When it comes to sanitization of HTML content, HTMLPurifier (ezyang/htmlpurifier
)
is a popular library. Sanitization is commonly used in content management systems
and really all kinds of software that deals with web content.
Not long ago I had to find out the hard way, that it has its drawbacks, in terms of usability. That's because it does not come with HTML5 support.
That said, let me just mention that this article is quite shopware 6 specific.
The use-case
For better understanding, here is the example case:
In shopware 6, the library is used to sanitize HTML content from the administration, among other uses, for mail templates.

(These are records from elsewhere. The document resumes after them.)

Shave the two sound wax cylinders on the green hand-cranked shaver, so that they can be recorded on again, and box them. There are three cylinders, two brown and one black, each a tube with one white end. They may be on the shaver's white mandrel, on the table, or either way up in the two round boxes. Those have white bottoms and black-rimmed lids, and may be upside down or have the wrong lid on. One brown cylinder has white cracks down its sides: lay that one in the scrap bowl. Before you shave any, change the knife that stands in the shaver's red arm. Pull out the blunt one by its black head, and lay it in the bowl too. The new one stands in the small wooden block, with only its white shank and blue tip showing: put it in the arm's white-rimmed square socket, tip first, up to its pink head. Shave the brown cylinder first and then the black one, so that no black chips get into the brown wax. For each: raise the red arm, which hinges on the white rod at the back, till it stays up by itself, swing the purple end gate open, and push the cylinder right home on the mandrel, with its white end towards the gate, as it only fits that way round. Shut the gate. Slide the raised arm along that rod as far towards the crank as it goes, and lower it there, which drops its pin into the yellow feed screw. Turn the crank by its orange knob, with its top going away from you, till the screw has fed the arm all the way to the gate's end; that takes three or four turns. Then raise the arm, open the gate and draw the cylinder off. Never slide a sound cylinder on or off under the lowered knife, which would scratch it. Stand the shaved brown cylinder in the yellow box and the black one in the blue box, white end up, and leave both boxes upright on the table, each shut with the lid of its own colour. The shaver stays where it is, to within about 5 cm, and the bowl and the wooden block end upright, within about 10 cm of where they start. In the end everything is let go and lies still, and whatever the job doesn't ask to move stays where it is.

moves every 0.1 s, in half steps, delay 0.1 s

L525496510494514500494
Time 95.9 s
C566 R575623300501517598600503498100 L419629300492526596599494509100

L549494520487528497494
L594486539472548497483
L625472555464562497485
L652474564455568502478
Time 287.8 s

And when it comes to e-mails, there are scenarios, when you would want to send a complete HTML 5 document,
along with its <html/>
, <head/>
and <body/>
elements.
As I found, the purifier does not know about these tags in any way. Same goes for the <style/>
or <meta/>
.
So if they're used in an e-mail template, they would be purged from the content, along with their content.

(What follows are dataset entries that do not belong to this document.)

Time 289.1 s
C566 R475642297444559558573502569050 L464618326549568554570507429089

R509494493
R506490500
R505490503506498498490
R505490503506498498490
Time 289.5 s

But the library will also throw errors when there are unsupported tags in the markup in some cases.
Adding support for HTML5 elements
To my luck, there is a configuration option built-in to shopware, which allows to extend the options for the purifier. And this is what it looks like in the default yaml config:
shopware:
# ...
html_sanitizer:
sets:
- name: HTML5
tags: ["article", "aside", "audio", "bdi", "canvas", "datalist", "details", "dialog", "embed", "figcaption", "figure", "footer", "header", "main", "mark", "meter", "nav", "progress", "rp", "rt", "ruby", "section", "summary", "time", "wbr", "output", "canvas", "svg", "track", "video", "source", "input"]

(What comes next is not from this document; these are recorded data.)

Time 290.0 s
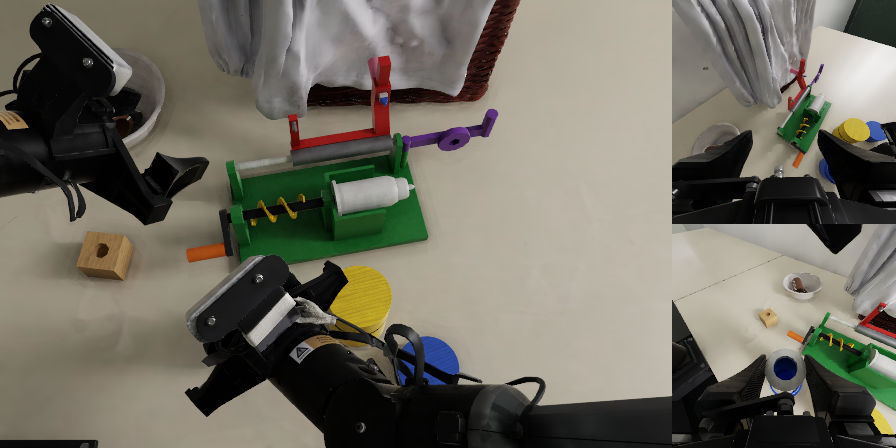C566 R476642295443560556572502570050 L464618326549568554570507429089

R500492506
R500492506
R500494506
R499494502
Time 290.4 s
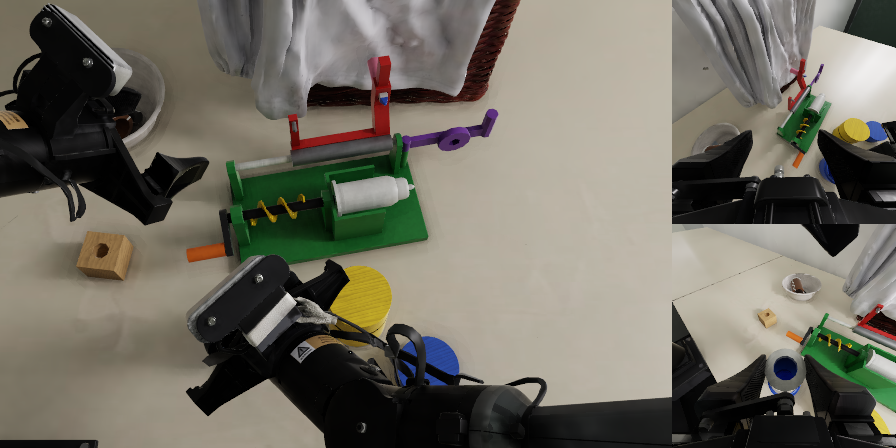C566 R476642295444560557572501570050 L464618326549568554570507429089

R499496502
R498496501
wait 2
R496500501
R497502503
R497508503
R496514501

attributes: ["controls", "open", "min", "max", "datetime", "for", "type", "kind", "srclang", "label", "value", "placeholder", "autoplay", "loop", "muted", "preload", "low", "high", "optimum", "default", "poster", "media", "maxlength", "minlength", "pattern", "required", "autocomplete", "autofocus", "disabled", "readonly", "multiple", "formaction", "formenctype", "formmethod", "formnovalidate", "formtarget", "list", "step", "checked", "accept"]
- name: basic
tags: ["a", "abbr", "acronym", "address", "b", "bdo", "big", "blockquote", "br", "caption", "center", "cite", "code", "col", "colgroup", "dd", "del", "dfn", "dir", "div", "dl", "dt", "em", "font", "h1", "h2", "h3", "h4", "h5", "h6", "hr", "i", "ins", "kbd", "li", "menu", "ol", "p", "pre", "q", "s", "samp", "small", "span", "strike", "strong", "sub", "sup", "table", "tbody", "td", "tfoot", "th", "thead", "tr", "tt", "u", "ul", "var", "img"]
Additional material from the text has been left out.